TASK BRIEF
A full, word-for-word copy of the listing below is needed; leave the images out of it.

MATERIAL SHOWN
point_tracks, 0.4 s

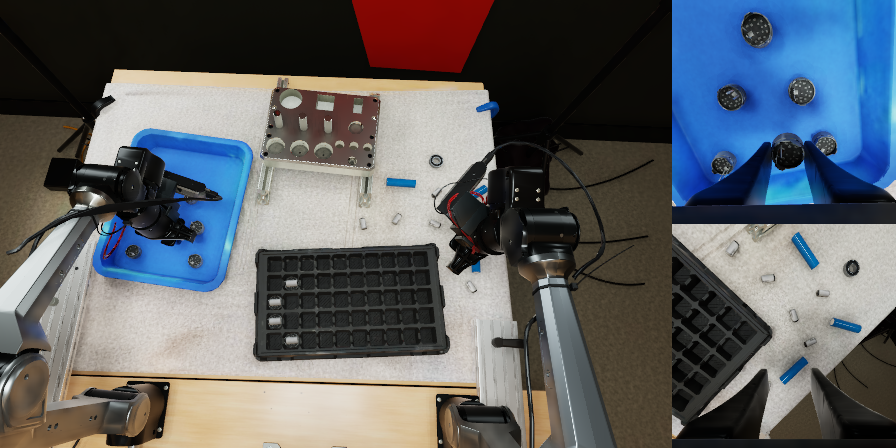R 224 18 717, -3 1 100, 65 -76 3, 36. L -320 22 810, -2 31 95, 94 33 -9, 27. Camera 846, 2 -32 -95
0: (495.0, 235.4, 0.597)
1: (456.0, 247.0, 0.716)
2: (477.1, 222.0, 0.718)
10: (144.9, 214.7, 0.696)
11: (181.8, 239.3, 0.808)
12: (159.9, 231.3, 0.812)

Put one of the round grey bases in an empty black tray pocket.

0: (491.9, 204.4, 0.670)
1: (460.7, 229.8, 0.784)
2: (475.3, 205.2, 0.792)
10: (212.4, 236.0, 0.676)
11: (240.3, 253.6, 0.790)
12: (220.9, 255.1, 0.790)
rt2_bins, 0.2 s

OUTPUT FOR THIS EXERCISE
point_tracks, 0.4 s

R 224 18 717, -3 1 100, 65 -76 3, 36. L -320 22 810, -2 31 95, 94 33 -9, 27. Camera 846, 2 -32 -95
0: (495.0, 235.4, 0.597)
1: (456.0, 247.0, 0.716)
2: (477.1, 222.0, 0.718)
10: (144.9, 214.7, 0.696)
11: (181.8, 239.3, 0.808)
12: (159.9, 231.3, 0.812)

Put one of the round grey bases in an empty black tray pocket.

0: (491.9, 204.4, 0.670)
1: (460.7, 229.8, 0.784)
2: (475.3, 205.2, 0.792)
10: (212.4, 236.0, 0.676)
11: (240.3, 253.6, 0.790)
12: (220.9, 255.1, 0.790)
rt2_bins, 0.2 s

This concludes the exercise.